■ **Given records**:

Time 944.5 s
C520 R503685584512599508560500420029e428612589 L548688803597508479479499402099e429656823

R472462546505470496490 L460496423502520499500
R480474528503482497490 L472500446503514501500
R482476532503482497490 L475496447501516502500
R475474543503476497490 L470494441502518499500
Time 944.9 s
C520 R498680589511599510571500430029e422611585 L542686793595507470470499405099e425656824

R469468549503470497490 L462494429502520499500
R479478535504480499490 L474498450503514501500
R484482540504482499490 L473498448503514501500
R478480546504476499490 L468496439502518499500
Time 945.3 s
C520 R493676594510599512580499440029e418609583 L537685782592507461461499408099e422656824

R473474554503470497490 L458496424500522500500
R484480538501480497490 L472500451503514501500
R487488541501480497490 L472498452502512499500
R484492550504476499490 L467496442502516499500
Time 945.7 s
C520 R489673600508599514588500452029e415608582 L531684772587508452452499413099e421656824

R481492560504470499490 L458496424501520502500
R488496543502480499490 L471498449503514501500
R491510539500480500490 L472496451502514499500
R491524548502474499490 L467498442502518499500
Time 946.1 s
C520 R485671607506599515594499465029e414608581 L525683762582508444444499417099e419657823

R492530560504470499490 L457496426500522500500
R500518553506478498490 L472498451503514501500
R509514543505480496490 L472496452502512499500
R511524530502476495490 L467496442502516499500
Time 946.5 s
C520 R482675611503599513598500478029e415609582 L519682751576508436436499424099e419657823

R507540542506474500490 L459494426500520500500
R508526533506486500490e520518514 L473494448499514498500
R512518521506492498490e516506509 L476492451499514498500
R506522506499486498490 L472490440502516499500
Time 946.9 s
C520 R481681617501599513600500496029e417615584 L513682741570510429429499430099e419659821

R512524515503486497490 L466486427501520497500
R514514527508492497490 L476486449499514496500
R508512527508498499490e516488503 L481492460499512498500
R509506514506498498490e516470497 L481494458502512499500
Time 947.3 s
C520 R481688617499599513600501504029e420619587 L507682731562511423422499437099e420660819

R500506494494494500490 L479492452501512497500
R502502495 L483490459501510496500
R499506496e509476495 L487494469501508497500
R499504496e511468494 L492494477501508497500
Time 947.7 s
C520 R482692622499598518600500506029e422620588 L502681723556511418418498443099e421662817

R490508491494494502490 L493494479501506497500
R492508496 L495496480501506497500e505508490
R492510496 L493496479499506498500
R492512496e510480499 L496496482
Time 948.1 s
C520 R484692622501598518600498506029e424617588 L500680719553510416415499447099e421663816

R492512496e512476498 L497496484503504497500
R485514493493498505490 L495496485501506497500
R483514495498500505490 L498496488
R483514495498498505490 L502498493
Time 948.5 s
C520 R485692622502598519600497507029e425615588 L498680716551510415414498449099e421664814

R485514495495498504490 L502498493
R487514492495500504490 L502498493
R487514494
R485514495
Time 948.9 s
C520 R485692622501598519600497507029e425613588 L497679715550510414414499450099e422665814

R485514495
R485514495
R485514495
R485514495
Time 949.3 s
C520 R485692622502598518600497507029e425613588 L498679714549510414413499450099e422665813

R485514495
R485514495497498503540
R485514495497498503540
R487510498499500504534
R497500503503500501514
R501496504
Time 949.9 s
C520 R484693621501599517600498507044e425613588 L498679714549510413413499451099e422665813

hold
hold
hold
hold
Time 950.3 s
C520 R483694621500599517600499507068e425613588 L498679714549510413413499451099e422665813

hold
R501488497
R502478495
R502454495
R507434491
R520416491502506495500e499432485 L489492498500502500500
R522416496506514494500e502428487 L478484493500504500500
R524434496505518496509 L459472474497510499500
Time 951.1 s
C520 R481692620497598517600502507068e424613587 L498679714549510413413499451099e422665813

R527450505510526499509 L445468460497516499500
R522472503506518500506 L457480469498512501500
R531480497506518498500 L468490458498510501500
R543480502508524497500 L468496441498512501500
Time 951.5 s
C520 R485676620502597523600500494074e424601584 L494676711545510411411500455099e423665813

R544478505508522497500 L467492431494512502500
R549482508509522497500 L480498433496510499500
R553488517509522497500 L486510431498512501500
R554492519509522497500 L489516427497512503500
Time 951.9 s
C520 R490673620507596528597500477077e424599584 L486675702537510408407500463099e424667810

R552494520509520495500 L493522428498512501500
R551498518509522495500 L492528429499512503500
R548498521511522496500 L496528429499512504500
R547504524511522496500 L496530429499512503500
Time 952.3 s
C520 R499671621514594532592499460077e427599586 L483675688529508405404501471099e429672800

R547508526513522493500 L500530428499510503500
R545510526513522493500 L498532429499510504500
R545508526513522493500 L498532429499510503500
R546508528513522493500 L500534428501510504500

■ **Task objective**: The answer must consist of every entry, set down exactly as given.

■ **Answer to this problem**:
Time 944.5 s
C520 R503685584512599508560500420029e428612589 L548688803597508479479499402099e429656823

R472462546505470496490 L460496423502520499500
R480474528503482497490 L472500446503514501500
R482476532503482497490 L475496447501516502500
R475474543503476497490 L470494441502518499500
Time 944.9 s
C520 R498680589511599510571500430029e422611585 L542686793595507470470499405099e425656824

R469468549503470497490 L462494429502520499500
R479478535504480499490 L474498450503514501500
R484482540504482499490 L473498448503514501500
R478480546504476499490 L468496439502518499500
Time 945.3 s
C520 R493676594510599512580499440029e418609583 L537685782592507461461499408099e422656824

R473474554503470497490 L458496424500522500500
R484480538501480497490 L472500451503514501500
R487488541501480497490 L472498452502512499500
R484492550504476499490 L467496442502516499500
Time 945.7 s
C520 R489673600508599514588500452029e415608582 L531684772587508452452499413099e421656824

R481492560504470499490 L458496424501520502500
R488496543502480499490 L471498449503514501500
R491510539500480500490 L472496451502514499500
R491524548502474499490 L467498442502518499500
Time 946.1 s
C520 R485671607506599515594499465029e414608581 L525683762582508444444499417099e419657823

R492530560504470499490 L457496426500522500500
R500518553506478498490 L472498451503514501500
R509514543505480496490 L472496452502512499500
R511524530502476495490 L467496442502516499500
Time 946.5 s
C520 R482675611503599513598500478029e415609582 L519682751576508436436499424099e419657823

R507540542506474500490 L459494426500520500500
R508526533506486500490e520518514 L473494448499514498500
R512518521506492498490e516506509 L476492451499514498500
R506522506499486498490 L472490440502516499500
Time 946.9 s
C520 R481681617501599513600500496029e417615584 L513682741570510429429499430099e419659821

R512524515503486497490 L466486427501520497500
R514514527508492497490 L476486449499514496500
R508512527508498499490e516488503 L481492460499512498500
R509506514506498498490e516470497 L481494458502512499500
Time 947.3 s
C520 R481688617499599513600501504029e420619587 L507682731562511423422499437099e420660819

R500506494494494500490 L479492452501512497500
R502502495 L483490459501510496500
R499506496e509476495 L487494469501508497500
R499504496e511468494 L492494477501508497500
Time 947.7 s
C520 R482692622499598518600500506029e422620588 L502681723556511418418498443099e421662817

R490508491494494502490 L493494479501506497500
R492508496 L495496480501506497500e505508490
R492510496 L493496479499506498500
R492512496e510480499 L496496482
Time 948.1 s
C520 R484692622501598518600498506029e424617588 L500680719553510416415499447099e421663816

R492512496e512476498 L497496484503504497500
R485514493493498505490 L495496485501506497500
R483514495498500505490 L498496488
R483514495498498505490 L502498493
Time 948.5 s
C520 R485692622502598519600497507029e425615588 L498680716551510415414498449099e421664814

R485514495495498504490 L502498493
R487514492495500504490 L502498493
R487514494
R485514495
Time 948.9 s
C520 R485692622501598519600497507029e425613588 L497679715550510414414499450099e422665814

R485514495
R485514495
R485514495
R485514495
Time 949.3 s
C520 R485692622502598518600497507029e425613588 L498679714549510414413499450099e422665813

R485514495
R485514495497498503540
R485514495497498503540
R487510498499500504534
R497500503503500501514
R501496504
Time 949.9 s
C520 R484693621501599517600498507044e425613588 L498679714549510413413499451099e422665813

hold
hold
hold
hold
Time 950.3 s
C520 R483694621500599517600499507068e425613588 L498679714549510413413499451099e422665813

hold
R501488497
R502478495
R502454495
R507434491
R520416491502506495500e499432485 L489492498500502500500
R522416496506514494500e502428487 L478484493500504500500
R524434496505518496509 L459472474497510499500
Time 951.1 s
C520 R481692620497598517600502507068e424613587 L498679714549510413413499451099e422665813

R527450505510526499509 L445468460497516499500
R522472503506518500506 L457480469498512501500
R531480497506518498500 L468490458498510501500
R543480502508524497500 L468496441498512501500
Time 951.5 s
C520 R485676620502597523600500494074e424601584 L494676711545510411411500455099e423665813

R544478505508522497500 L467492431494512502500
R549482508509522497500 L480498433496510499500
R553488517509522497500 L486510431498512501500
R554492519509522497500 L489516427497512503500
Time 951.9 s
C520 R490673620507596528597500477077e424599584 L486675702537510408407500463099e424667810

R552494520509520495500 L493522428498512501500
R551498518509522495500 L492528429499512503500
R548498521511522496500 L496528429499512504500
R547504524511522496500 L496530429499512503500
Time 952.3 s
C520 R499671621514594532592499460077e427599586 L483675688529508405404501471099e429672800

R547508526513522493500 L500530428499510503500
R545510526513522493500 L498532429499510504500
R545508526513522493500 L498532429499510503500
R546508528513522493500 L500534428501510504500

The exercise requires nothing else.